Dr. Laurent Guillaud and the confocal microscope he used to make the movie.

Dr. Guillaud created the accompanying movie using real time imaging confocal microscopy. The vesicles were loaded with a specific pH sensitive fluorescent dye that emits light when excited by the laser of a confocal microscope. He then captured sequential images and processed them to isolate separate views of the cell: one revealing only the light produced by the fluorescent dye; the other, the entire cell. The left panel shows the light produced by the fluorescent dye, and each glowing orb in the left panel corresponds to a vesicle. The center panel of the movie shows the whole cell, and the image in the right panel is a combination of the other two images. This superimposition makes it easy to distinguish the vesicles from the other parts of the neuron.
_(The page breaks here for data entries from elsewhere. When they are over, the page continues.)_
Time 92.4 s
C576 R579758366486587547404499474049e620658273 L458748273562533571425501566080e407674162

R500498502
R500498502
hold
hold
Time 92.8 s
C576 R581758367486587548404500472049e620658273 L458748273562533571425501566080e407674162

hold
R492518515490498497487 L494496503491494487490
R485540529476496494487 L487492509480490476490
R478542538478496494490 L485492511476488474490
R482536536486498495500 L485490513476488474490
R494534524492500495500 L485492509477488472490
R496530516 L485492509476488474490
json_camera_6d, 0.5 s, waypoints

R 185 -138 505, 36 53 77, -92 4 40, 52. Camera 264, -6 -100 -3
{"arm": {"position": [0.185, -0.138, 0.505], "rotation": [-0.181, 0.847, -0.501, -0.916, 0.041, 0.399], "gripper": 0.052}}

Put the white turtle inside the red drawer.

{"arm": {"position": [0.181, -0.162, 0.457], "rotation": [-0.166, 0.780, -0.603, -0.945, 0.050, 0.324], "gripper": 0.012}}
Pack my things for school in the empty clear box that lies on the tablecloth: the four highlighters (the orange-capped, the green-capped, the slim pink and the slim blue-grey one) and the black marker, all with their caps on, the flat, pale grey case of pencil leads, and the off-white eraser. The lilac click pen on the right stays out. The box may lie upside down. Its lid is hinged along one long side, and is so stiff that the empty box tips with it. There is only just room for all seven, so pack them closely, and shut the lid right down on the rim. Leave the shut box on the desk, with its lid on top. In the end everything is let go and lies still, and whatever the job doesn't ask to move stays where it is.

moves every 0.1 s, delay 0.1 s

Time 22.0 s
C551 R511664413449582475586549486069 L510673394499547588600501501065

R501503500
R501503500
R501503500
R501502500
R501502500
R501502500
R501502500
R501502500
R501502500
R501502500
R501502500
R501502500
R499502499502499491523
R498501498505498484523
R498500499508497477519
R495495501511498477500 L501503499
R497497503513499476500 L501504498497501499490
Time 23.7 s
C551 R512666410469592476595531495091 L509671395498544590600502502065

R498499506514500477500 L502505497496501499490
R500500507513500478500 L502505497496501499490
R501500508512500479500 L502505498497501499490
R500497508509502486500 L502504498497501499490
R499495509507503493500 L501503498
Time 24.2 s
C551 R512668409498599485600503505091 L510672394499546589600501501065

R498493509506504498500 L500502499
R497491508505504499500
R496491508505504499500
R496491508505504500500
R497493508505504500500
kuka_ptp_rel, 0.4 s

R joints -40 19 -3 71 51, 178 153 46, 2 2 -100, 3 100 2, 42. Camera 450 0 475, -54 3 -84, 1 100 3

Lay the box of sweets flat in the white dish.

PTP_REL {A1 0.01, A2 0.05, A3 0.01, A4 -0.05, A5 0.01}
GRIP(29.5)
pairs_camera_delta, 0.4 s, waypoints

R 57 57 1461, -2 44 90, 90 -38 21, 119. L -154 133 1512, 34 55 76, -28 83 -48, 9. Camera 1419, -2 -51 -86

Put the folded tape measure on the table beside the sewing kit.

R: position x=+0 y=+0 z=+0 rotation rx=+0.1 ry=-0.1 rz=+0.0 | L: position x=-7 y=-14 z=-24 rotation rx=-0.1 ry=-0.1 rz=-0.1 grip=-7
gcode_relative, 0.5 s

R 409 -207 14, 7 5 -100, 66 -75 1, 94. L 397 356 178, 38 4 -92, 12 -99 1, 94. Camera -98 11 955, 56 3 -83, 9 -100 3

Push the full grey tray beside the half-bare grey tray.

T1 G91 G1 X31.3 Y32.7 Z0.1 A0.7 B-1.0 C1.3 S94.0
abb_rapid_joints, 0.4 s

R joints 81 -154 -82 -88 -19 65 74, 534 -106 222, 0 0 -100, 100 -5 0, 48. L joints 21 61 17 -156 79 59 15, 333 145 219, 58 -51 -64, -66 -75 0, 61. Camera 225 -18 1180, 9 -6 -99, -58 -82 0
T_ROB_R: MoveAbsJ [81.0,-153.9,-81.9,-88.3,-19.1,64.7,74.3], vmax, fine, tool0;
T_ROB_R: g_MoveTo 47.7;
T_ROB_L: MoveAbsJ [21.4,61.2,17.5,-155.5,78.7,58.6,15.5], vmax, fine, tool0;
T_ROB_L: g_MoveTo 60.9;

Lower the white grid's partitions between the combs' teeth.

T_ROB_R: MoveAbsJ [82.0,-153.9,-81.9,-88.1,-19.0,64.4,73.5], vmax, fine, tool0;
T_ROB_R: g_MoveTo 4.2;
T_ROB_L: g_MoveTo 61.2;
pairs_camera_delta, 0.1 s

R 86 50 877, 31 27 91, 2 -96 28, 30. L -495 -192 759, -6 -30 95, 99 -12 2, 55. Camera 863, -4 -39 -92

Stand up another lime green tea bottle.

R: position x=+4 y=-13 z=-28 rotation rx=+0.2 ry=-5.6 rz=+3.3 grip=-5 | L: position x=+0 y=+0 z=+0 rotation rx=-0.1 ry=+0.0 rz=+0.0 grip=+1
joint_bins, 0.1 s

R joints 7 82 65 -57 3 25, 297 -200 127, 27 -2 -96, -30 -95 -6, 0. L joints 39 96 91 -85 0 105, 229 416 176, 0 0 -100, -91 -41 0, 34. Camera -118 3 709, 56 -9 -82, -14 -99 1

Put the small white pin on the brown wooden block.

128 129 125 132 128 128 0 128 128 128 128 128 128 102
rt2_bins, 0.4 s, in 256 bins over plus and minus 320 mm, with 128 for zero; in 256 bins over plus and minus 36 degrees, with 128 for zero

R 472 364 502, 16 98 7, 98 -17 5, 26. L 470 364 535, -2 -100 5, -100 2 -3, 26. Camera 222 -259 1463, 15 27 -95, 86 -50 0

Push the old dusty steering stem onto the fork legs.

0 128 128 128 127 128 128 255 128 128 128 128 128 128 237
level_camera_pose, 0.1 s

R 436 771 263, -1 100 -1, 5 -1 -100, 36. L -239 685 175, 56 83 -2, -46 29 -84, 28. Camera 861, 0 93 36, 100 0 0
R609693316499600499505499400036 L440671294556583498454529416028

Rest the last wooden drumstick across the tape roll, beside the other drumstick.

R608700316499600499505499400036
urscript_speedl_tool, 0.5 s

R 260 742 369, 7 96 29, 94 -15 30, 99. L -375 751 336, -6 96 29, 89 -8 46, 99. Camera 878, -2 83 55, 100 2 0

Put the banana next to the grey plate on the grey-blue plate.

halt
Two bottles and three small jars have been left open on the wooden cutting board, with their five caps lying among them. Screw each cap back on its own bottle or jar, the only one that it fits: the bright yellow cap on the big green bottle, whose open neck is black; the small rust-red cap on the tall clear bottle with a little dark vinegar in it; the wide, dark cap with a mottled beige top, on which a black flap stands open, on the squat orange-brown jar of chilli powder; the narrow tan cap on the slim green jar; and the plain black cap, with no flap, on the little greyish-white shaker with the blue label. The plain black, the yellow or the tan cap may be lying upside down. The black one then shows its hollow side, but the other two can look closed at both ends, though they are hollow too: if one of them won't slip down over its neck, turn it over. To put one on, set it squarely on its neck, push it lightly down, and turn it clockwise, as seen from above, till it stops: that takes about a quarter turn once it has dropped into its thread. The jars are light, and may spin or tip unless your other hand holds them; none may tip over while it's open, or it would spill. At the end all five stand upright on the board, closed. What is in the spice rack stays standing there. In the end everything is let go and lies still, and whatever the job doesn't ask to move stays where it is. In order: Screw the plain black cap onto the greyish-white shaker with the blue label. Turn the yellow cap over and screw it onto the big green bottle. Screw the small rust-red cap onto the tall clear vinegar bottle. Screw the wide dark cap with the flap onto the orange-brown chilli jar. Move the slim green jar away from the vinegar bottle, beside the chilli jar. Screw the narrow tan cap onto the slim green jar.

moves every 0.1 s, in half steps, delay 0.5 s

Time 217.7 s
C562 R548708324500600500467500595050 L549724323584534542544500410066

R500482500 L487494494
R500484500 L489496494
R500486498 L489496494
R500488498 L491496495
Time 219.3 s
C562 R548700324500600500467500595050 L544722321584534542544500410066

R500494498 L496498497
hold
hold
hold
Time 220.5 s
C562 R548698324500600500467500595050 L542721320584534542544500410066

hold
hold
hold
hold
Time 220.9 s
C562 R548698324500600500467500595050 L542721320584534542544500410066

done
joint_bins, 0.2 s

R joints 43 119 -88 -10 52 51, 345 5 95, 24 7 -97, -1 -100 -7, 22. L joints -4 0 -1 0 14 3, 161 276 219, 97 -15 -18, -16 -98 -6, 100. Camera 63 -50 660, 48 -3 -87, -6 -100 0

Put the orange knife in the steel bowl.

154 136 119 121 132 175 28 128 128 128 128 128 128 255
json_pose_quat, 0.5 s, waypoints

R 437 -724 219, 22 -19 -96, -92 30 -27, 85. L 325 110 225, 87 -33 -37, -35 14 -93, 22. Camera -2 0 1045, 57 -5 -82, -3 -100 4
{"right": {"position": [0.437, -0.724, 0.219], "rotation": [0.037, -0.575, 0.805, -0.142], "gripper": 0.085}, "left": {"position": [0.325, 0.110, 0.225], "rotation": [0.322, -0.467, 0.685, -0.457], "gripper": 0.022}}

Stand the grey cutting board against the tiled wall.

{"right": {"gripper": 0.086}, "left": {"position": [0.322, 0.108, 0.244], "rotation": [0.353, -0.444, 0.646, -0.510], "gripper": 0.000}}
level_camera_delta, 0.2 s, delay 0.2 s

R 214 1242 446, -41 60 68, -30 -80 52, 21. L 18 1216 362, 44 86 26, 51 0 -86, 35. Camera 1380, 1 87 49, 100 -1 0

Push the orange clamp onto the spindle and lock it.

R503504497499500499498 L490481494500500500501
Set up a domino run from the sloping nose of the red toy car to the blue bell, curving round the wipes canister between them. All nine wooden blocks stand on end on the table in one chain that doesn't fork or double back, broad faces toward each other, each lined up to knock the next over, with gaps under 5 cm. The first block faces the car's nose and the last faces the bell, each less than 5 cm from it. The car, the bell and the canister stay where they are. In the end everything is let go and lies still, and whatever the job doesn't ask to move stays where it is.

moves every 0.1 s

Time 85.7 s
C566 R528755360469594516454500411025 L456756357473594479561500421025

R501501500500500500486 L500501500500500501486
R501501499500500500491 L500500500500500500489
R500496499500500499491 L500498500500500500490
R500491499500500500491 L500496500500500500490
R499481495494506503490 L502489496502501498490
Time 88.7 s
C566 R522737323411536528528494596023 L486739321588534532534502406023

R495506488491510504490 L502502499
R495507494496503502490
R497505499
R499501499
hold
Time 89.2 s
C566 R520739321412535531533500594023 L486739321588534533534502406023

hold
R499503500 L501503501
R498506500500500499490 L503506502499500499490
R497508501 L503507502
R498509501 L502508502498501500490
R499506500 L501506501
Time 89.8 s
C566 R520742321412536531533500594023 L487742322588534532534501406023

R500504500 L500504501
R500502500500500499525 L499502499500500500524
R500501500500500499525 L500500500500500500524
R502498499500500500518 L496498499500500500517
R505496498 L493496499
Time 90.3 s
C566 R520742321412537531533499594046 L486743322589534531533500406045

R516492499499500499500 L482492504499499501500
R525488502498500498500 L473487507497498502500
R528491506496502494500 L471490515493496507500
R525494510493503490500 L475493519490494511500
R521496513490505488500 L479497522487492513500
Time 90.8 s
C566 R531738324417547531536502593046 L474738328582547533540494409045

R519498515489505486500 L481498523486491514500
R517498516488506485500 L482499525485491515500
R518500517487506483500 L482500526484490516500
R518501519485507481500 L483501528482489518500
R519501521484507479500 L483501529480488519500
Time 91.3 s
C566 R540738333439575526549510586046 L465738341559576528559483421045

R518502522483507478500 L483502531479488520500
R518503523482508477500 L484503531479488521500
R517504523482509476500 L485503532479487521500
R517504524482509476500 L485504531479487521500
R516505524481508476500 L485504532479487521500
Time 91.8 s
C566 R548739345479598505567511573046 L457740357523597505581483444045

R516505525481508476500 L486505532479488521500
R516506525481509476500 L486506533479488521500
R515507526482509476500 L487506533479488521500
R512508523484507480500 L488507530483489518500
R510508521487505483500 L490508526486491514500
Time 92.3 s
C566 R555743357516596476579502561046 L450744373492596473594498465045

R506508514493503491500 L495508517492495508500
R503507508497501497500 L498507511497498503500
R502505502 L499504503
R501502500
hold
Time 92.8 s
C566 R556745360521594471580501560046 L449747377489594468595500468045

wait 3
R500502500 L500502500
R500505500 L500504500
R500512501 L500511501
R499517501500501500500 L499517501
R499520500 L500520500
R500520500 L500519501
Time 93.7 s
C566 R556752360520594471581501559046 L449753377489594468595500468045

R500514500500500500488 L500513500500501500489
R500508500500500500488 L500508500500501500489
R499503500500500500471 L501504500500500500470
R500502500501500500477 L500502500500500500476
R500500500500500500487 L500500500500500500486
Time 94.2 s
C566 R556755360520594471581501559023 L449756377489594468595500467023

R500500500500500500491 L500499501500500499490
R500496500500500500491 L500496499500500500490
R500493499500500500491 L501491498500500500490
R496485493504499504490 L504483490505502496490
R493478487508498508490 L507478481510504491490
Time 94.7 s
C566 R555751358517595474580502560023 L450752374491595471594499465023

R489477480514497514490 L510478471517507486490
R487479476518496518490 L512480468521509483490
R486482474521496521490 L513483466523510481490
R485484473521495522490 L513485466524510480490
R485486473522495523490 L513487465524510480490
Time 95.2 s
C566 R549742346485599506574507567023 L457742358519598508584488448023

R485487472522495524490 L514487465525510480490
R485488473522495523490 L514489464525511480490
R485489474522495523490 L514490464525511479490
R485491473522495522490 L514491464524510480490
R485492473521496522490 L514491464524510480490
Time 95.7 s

However, more than just making the vesicles visible, the left panel’s fluorescent light image allows the viewer to distinguish between various types of vesicles. As the pH of the vesicle becomes lower (more acidic), the fluorescent molecules emit more light. By processing the video so that different light intensities are represented by different colors, Dr. Guillaud can monitor the changes in the pH of the vesicles, allowing him to discriminate the different groups of vesicles within the cell.

Vesicles are created, secreted, and reabsorbed as needed. The cell uptakes, or absorbs a molecule by wrapping the cell membrane around it and then detaches this newly-created vesicle from the inner cell membrane in a process called “endocytosis.”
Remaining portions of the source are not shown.